A maioria dos antidepressivos usados ​​para dor crônica está sendo prescrita com evidências “insuficientes” de sua eficácia, alertaram os cientistas.

Uma grande investigação sobre medicamentos usados ​​para controlar a dor a longo prazo descobriu que os danos de muitos dos medicamentos comumente recomendados não foram bem estudados.

Publicado no Banco de Dados Cochrane de Revisões Sistemáticaso estudo liderado por cientistas de várias universidades do Reino Unido, incluindo Southampton e Newcastle, examinou 176 ensaios com quase 30.000 pacientes envolvidos em avaliações que prescreveram antidepressivos para dor crônica.

Entre os medicamentos estudados estavam amitriptilina, fluoxetina, citalopram, paroxetina, sertralina e duloxetina– com apenas o último mostrando evidências confiáveis ​​para alívio da dor. Um terço das pessoas em todo o mundo vive com dor crônica, mostram dados da Organização Mundial da Saúde, com muitos antidepressivos prescritos para aliviar os sintomas.

O principal autor, professor Tamar Pincus, da Universidade de Southampton, disse: “Esta é uma preocupação global de saúde pública. A dor crônica é um problema para milhões que recebem antidepressivos prescritos sem provas científicas suficientes de que ajudam, nem uma compreensão do impacto a longo prazo na saúde .

“Nossa revisão não encontrou nenhuma evidência confiável para a eficácia a longo prazo de qualquer antidepressivo, e nenhuma evidência confiável para sua segurança para dor crônica em qualquer ponto.

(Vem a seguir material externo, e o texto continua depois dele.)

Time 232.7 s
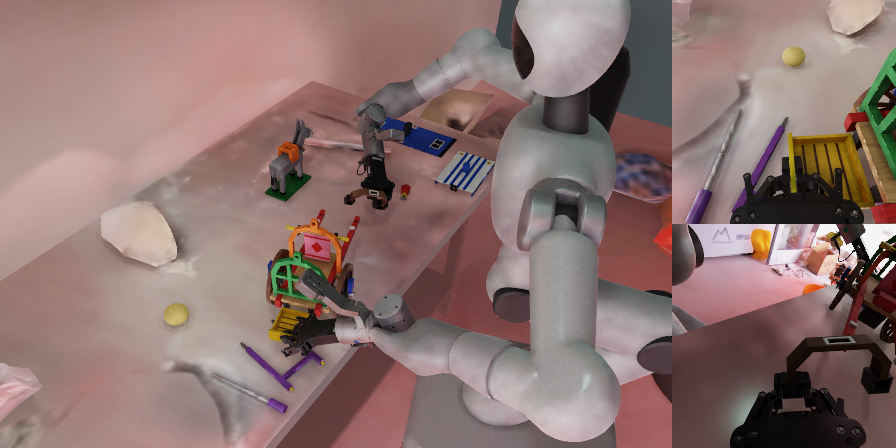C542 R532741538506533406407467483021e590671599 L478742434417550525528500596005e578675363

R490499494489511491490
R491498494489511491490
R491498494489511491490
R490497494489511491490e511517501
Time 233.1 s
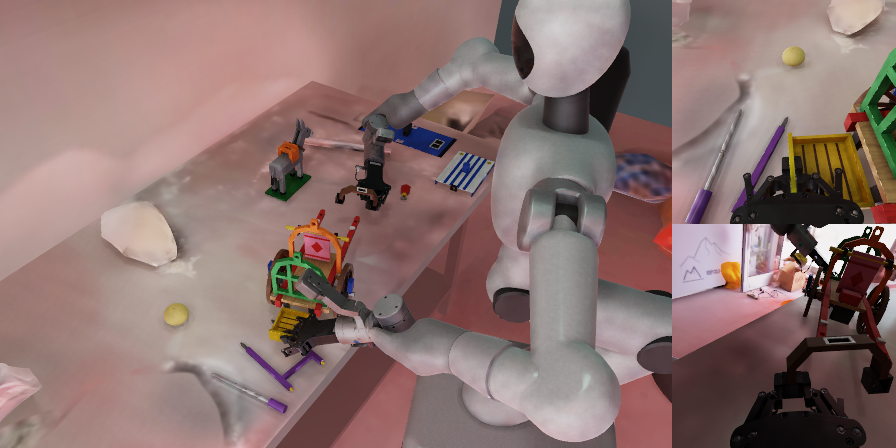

Embora tenhamos descoberto que a duloxetina forneceu alívio da dor a curto prazo para os pacientes que estudamos, continuamos preocupados com seus possíveis danos a longo prazo devido às lacunas nas evidências atuais”.

A amitriptilina é um dos antidepressivos mais comumente prescritos para o tratamento da dor em todo o mundo. Nos últimos 12 meses; cerca de dez milhões de prescrições foram administrados a pacientes na Inglaterra na dose de 10mg recomendada para dor. Por comparação, cinco milhões de prescrições foram administrados nas doses mais altas recomendadas para depressão.

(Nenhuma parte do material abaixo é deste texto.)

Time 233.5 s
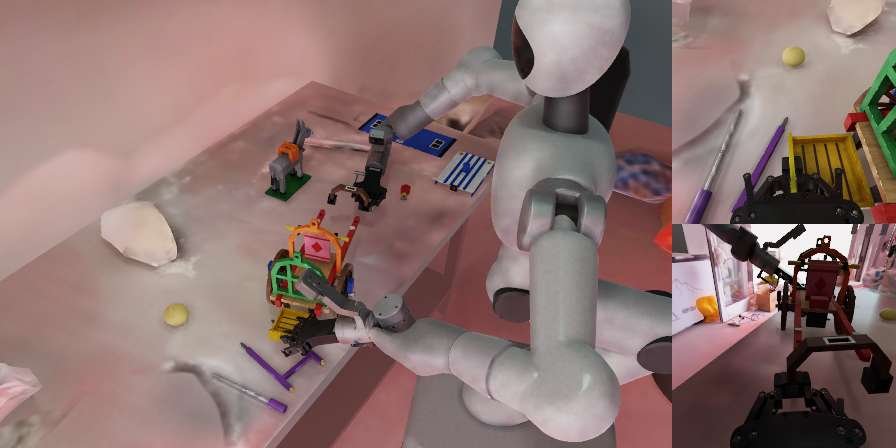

Para duloxetina, três milhões e meio de receitas foram dispensados ​​na Inglaterra, mas as doses recomendadas atualmente não diferem entre as condições.

O estudo Cochrane de dois anos foi a maior avaliação já feita de antidepressivos recomendados pelos principais órgãos, incluindo o Instituto Nacional de Excelência em Saúde e Cuidados do Reino Unido (NICE) e a Food and Drug Administration (FDA) nos EUA.

O estatístico Gavin Stewart, co-autor da revisão da Newcastle University, disse: “Estamos pedindo aos órgãos governamentais de saúde NICE e FDA que atualizem suas diretrizes para refletir as novas evidências científicas e aos financiadores que parem de apoiar estudos pequenos e falhos. Síntese de evidências é muitas vezes complexo e cheio de nuances, mas as evidências que sustentam o uso desses tratamentos não são equivalentes, portanto, as modalidades de tratamento atuais são difíceis de justificar.”

A revisão revelou que a duloxetina foi consistentemente o medicamento mais bem avaliado e foi igualmente eficaz para fibromialgia, musculoesquelética e condições de dor neuropática.

Outros resultados mostraram:

  • Doses padrão de duloxetina são tão eficazes para reduzir a dor quanto quantidades maiores
  • O milnaciprano também foi eficaz na redução da dor, mas os cientistas não estão tão confiantes quanto a duloxetina devido a menos estudos com menos pessoas.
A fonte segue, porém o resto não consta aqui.